MALANG KOTA – Air hujan di Blimbing paling tercemar dibanding empat kawasan lain di Malang raya. Hal itu terungkap dari hasil penelitian Ecological Observation and Wetland Conservations (Ecoton).
Peneliti Ecoton Alayka Ramatullah mengatakan, sampel mikroplastik dikumpulkan pada 7-9 November 2025. Pihaknya melakukan pengujian di lima titik, yakni Blimbing, Sudimoro, Gadang, Merjosari, dan Singosari. "Kandungan mikroplastik Blimbing tertinggi dengan 95 partikel per liter. Sedangkan di Singosari 32 partikel per liter, kemudian posisi ketiga Merjosari dengan 30 partikel,” ujar Alaik di Gedung Malang Creative Center (MCC), kemarin.
Dia menerangkan, posisi keempat dan kelima berturut-turut adalah Gadang dan Sudimoro. Kandungan mikroplastik yang tinggi salah satunya karena kebiasaan masyarakat membakar sampah. Ketika sampah plastik dibakar, masih tersisa partikel-partikel kecil yang kemudian mencemari udara di sekitar.

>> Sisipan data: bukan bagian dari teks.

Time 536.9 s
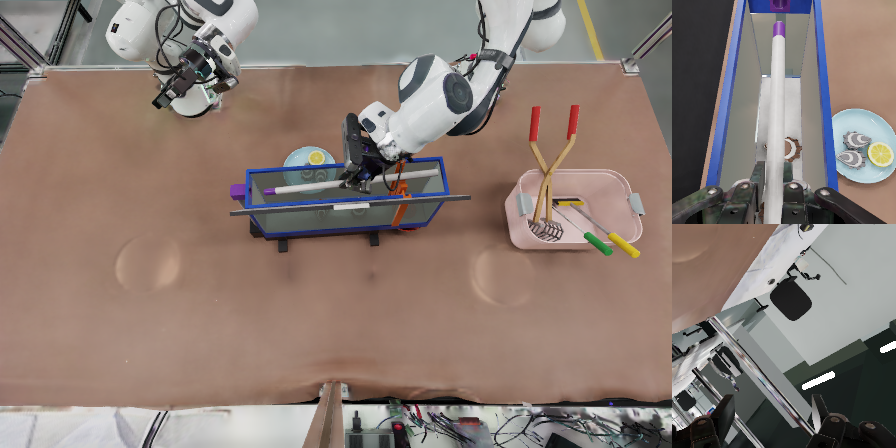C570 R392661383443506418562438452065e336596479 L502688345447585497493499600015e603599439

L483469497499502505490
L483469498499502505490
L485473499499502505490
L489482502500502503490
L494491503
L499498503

Selanjutnya faktor kedua adalah banyaknya timbunan sampah plastik. Hampir sama seperti dibakar. Ketika timbunan sampah plastik terkena panas terus-menerus, lama kelamaan akan memuai dan partikel-partikel kecil dari sampah itu mencemari udara.
Terkait batas minimal mikroplastik yang terkandung dalam air hujan, Alaik mengatakan, belum ada ketentuan baku mutu. Namun menurut jurnal kesehatan, lanjut dia, mikroplastik di air hujan jika terus masuk ke tubuh manusia bakal menimbulkan efek negatif jangka panjang. ”Seperti meningkatnya risiko kanker dan gangguan hormonal kepada laki-laki dan wanita," ungkapnya.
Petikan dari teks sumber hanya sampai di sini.